E-mail: joseneres@globo.com


quarta-feira, 26 de maio de 2010

Artigo


TRAGÉDIA NOSSA DE CADA DIA


José Neres



Eu não queria matar aquele homem. Juro que não queria! Tudo aconteceu de maneira tão rápida que só depois de um tempo foi que percebi o que havia acontecido. Mas uma coisa é certa: eu não queria matar ninguém. Sou uma vítima também.
Era um feriado. Desses que todo mundo aproveita para enforcar mais um dia de serviço, anulando os dias úteis para aproveitar e descansar ou cair na bebedeira. E foi essa tal de bebedeira que me levou a cometer um crime que jamais aconteceria, se o maldito álcool não tivesse sido consumido de maneira tão irresponsável.
Meu companheiro jamais saía sem mim. Silenciosa e discreta, eu sempre o acompanhava em todos os eventos. Desde uma simples festinha até um jogo de futebol, lá estava eu fielmente a seu lado, grudada em seu corpo a protegê-los dos muitos inimigos que ele acumulava com seu jeito truculento de ser. Comigo, ele sempre se sentia protegido, mais forte, mas homem. Invulnerável.
Eram raras as vezes em que ele me deixava no carro, descansando, sem ter nada o que fazer. Mas ele bebia muito e arrumava  muita confusão. Chegava mesmo a ser violento, super violento. Lembro-me de que por diversas vezes o tirei de brigas, servindo de escudo para que ele saísse ileso. Era até engraçado o medo que nós impúnhamos nas pessoas. Voltávamos para o carro e eu ficava a seu lado, quietinha, só ouvindo suas gargalhadas.
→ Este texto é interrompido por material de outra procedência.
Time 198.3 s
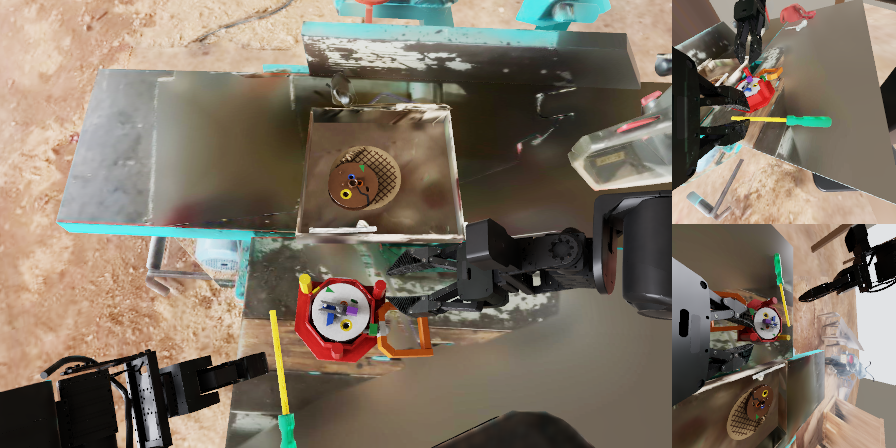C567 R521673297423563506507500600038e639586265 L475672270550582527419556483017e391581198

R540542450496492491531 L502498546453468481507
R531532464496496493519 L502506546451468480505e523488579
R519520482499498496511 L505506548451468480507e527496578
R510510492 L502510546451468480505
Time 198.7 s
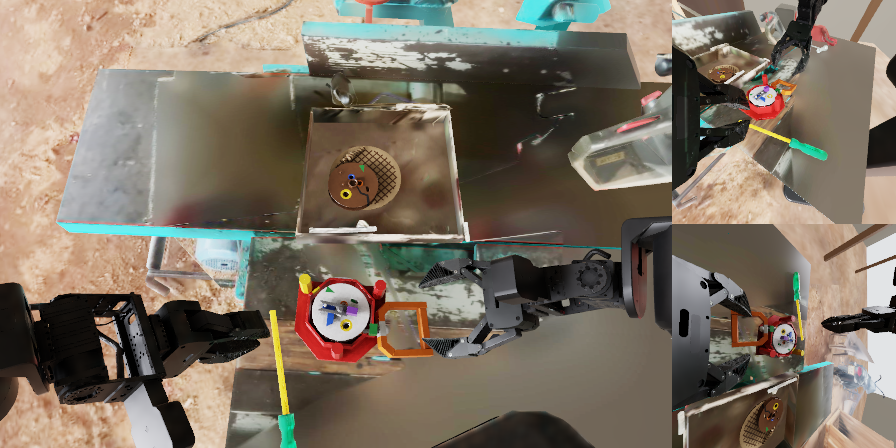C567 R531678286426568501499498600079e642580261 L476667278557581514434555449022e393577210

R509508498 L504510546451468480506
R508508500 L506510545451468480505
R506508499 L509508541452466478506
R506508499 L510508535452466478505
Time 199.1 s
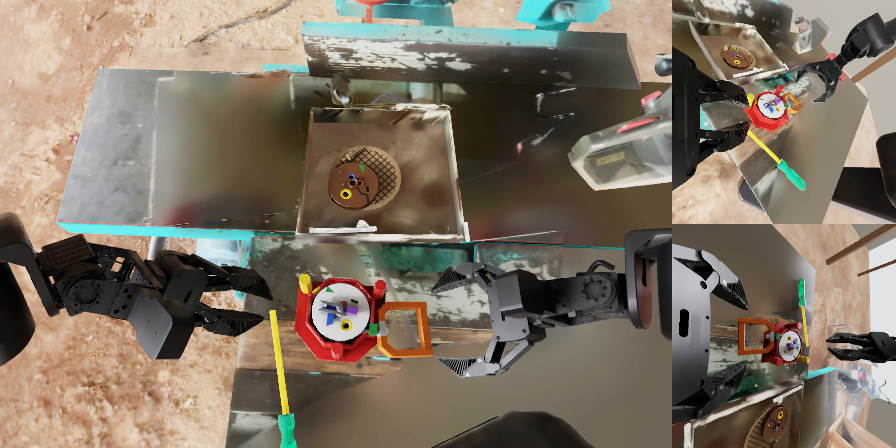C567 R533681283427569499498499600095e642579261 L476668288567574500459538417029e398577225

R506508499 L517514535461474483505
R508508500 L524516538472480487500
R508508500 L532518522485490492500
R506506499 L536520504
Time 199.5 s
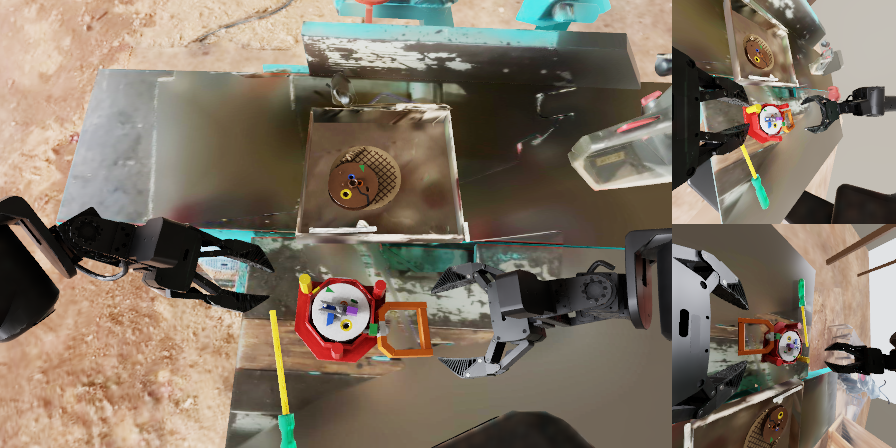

Em casa, ele me levava para a cama, beijava-me várias vezes e dormia a meu lado, roncando alto, bem alto.
Dizem que antes de me conhecer ele era tranqüilo, incapaz mesmo de levantar a voz para alguém. Um verdadeiro lerdo. Muitas vezes era humilhado pelos valentões da rua ou da escola. Seus poucos amigos me culpavam pela brusca transformação. A família dele me detestava e fazia de tudo para nos separar. Mas não tinha jeito. Ele não sabia mais viver sem mim. Virei uma espécie de anjo da guarda para ele. Não nos separávamos nunca. Comigo por perto, ele deixava de ser um fracote e virava um homem respeitado, temido.
Naquele feriado fomos a uma festa. Como sempre eu estava ao lado dele. Dançamos bastante. Algumas vezes quase caí. Mas ele era cuidadoso comigo e me deixava sempre próxima a seu corpo. Se alguém tocava inadvertidamente em mim, ele me protegia, assim como eu o protegia na hora das confusões. Pequena e discreta, não incomodo ninguém, não sou de barulho e quase sempre passo despercebida nos lugares que frequentamos. Nasci para servir.
Pois bem, depois de beber e de dançar muito, ele foi aconselhado por conhecidos a voltar para casa e dormir. No começo, protestou, mas estava um tanto quanto cansado e decidiu seguir os conselhos. Morto de bêbado, pegou o carro e saiu cantando os pneus. O som alto e os constantes ziguezagues chamavam a atenção dos transeuntes. Eu estava quietinha ao lado dele. De repente, um forte barulho inundou a noite. Ele bateu na traseira de um carro. Depois de um palavrão, ele abriu a porta e foi tomar satisfação com o outro motorista. Um bate-boca terminou em agressão. Embora menor, o outro condutor estava sóbrio e era mais forte. Com o rosto sangrando e os lábios trêmulos, ele voltou para o carro e me puxou de modo agressivo.
Foi tudo muito rápido. Eu não queria fazer aquilo. Foi horrível. Disparei três vezes. O rapaz, a quem nunca havia visto antes, soltou um grito e caiu morto. Uma multidão furiosa se aproximava. Não entendi nada. Fui jogada no chão e só ouvi o barulho do motor que arrancava. Meu amigo parece ter esquecido a bebedeira e fugiu em disparada.
Eu não queria matar aquele homem. Juro que não queria! Uma coisa é certa: eu não queria matar ninguém. Sou apenas uma pistola que caiu nas mãos de um bêbado louco. Peço perdão à família daquele pobre que perdeu a vida de modo tão estúpido. Perdão!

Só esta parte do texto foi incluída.